Adil Ekonomik Düzen’i böyle anlatmış olacağız
Önceki yazıda ele aldığımız En’am Suresi 36’ıncı ayet “İnnema yestecîbullezîne yesme’ûne…” şeklinde başlıyor ve “ve’l-mevta yeb’asühümüllahu sümme ilyhi yurceûne” şekline sona eriyor. Geçen yazıda ayetin ilk bölümünü yorumladık. Kaldığımız yerden devam ediyoruz. Bize göre ayetin tamamının Türkçe anlamı şöyle: “Sem’ edenler isticâbe ederler. Mevtayı ise Allah ba’s eder. Sonra O’na rücu ederler.”
Diyanet’in meali de şöyle: “(Davete), ancak (bütün kalpleriyle) kulak verenler uyar. (Kalben) ölüleri ise (yalnızca) Allah diriltir. Sonra da hepsi O'na döndürülürler.”
Ayette “sümme yeb’asühümüllahu” denmiyor da “yeb’asühümüllahü” deniyor, “sümme”yi sonra kullanıyor; “sonra O’na rücu edeceksiniz” diyor. Yani ba’s ahiretten öncedir, rücudan öncedir. İnsanların bu dünyada ba’s olunacaklarından bahsediyor.
Bu büyük bir müjdedir. Demek ki insanlar bugünkü bu ölgün ve perişan durumdan kurtulacaklardır, uyanmanın da ötesinde dirileceklerdir.

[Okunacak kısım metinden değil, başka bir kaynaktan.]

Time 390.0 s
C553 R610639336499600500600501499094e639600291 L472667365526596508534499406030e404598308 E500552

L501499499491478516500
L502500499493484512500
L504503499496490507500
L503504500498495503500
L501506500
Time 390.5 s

Peki, insanlar uyanmanın da ötesindeki dirilişe nasıl ulaşacaklardır?
İnsanlık tarım dönemi hukukundan sanayi dönemi hukukuna ve bilgi yani bilgisayar çağına geçerken, bugünkü cahiliye döneminden beter hukuk yerine, ancak Adil Düzen Anayasası’na yani Kur’an’ın anlattıklarına kulak verenler, sem’ edip isticabe edeceklerdir. Saadet Partisi ile diğer bağımsız partiler çağımızın muhtaç olduğu Adil Düzen’i kuracaklardır. Belki birçok parti de zamanla bunlara katılacaktır.

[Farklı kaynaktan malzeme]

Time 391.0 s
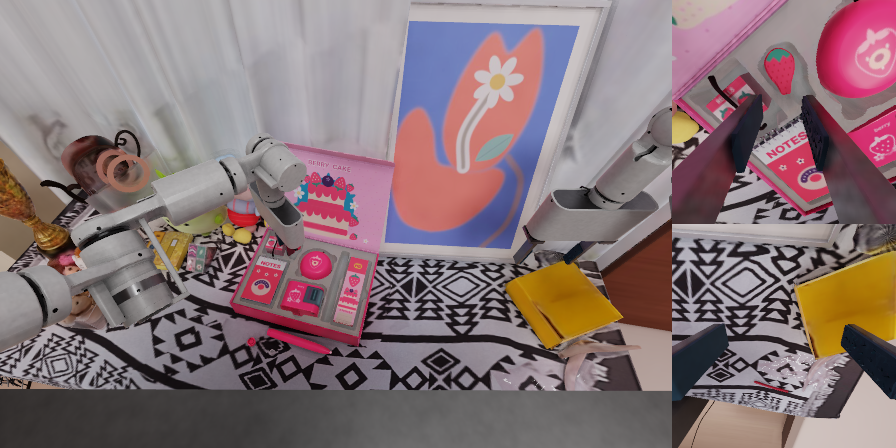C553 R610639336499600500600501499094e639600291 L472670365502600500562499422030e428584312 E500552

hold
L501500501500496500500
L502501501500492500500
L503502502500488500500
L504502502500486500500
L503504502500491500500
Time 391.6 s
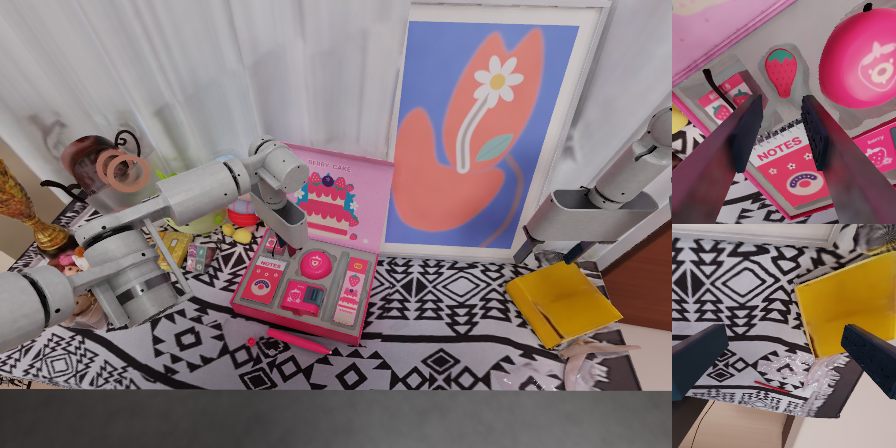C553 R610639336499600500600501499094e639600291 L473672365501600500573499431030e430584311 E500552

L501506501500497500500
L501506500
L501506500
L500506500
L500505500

Ayette “ellezîne yesme’ûne / onlar sem’ edenlerdir” diyor yani onlar Adil Düzen’e, Adil Ekonomik Düzen’e kulak verenlerdir, Prof. Dr. Necmettin Erbakan Hoca’yı dinleyenlerdir. Necmettin Erbakan bir profesördü. TOBB başkanlığını yapıyordu. Oradan polis zoruyla atıldı. Kendisi 1969 seçimlerinde Konya’da bağımsız milletvekili adayı oldu; biz de Aydın’da (Süleyman Karagülle) ve İstanbul’da (Ömer Faruk Yeğin) bağımsız aday olduk. Sonra, bizim 1968 yılındaki ziyaretimizde kendisine önerdiğimiz üzere önce Millî Nizam, sonra Millî Selamet partilerini kurdu; biz de MSP İl Başkanı olarak İzmir ve Ege Bölgesi’nde parti teşkilatlarını kurduk. Refah Partisi dönemindeki haftalık görüşmelerimizde de kalemi eline aldı ve bizimle sohbete başladı; artık her hafta buluşuyor ve çalışıyorduk...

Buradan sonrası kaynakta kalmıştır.